I dreamt of Channing’s mother when I was stressed about my job. The part I remembered most vividly was standing in my aunt’s bedroom in her house as she handed me a book and said I should remember what it felt like to be a child. That was the key. “They’re more like you than it seems at first. Everyone is really more alike than different. Teach second-grader Dahee.” I looked down at the book she’d handed me and woke up.

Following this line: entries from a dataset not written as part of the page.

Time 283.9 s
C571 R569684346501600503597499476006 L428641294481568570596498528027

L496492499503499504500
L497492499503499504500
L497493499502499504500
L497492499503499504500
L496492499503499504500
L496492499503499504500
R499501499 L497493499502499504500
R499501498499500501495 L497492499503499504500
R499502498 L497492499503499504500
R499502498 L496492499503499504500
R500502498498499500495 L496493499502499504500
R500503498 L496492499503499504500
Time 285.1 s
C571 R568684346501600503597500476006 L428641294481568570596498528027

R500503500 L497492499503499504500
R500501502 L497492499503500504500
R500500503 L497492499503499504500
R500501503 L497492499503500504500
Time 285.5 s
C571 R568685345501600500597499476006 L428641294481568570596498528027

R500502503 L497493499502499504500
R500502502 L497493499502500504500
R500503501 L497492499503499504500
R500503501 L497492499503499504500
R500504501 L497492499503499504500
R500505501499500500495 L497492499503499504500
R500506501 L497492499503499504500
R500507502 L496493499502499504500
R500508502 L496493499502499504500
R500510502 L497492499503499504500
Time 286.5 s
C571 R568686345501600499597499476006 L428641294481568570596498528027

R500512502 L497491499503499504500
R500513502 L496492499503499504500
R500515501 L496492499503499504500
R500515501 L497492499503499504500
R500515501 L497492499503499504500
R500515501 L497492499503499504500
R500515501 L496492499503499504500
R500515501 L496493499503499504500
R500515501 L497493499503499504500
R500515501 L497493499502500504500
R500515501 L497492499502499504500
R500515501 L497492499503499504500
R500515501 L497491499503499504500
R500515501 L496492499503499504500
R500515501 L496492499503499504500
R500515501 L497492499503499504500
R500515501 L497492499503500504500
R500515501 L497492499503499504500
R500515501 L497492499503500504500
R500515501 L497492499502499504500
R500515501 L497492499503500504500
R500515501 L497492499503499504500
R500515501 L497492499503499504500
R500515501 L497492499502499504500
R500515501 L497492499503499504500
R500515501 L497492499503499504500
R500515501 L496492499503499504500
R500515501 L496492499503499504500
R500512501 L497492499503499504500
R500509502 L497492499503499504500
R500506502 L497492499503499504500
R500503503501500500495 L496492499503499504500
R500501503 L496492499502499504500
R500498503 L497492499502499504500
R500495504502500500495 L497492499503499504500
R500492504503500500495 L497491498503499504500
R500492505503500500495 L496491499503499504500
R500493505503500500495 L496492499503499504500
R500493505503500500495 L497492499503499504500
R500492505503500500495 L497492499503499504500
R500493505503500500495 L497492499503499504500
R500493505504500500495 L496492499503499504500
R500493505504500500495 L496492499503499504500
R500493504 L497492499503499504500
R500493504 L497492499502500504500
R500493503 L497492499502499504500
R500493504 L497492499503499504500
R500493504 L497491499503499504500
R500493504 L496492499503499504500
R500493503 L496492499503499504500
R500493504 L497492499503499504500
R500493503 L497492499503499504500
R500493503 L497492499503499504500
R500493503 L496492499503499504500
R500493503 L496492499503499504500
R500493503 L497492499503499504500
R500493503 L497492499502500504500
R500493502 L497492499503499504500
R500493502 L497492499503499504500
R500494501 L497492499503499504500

Thinking of her filled my heart with a heaviness I couldn’t bear in that moment, so I got up and went inside. I wanted, suddenly, to read a good book. I went in search, but all the Ahns had were cookbooks. On Channing’s laptop, the Kovikiflix app flashed when I touched the screen showing she was on episode six of the Chunhyang series. I flipped through to see if another show appealed to me. Nothing did. I closed Channing’s laptop and told myself I was ridiculous for looking for ways to kill time. I was sure Channing could manage the boys now, especially with Minjae’s help. They’d figure out how to deal with Kent together. When you have a boyfriend, a real relationship, other interested parties gave up, didn’t they?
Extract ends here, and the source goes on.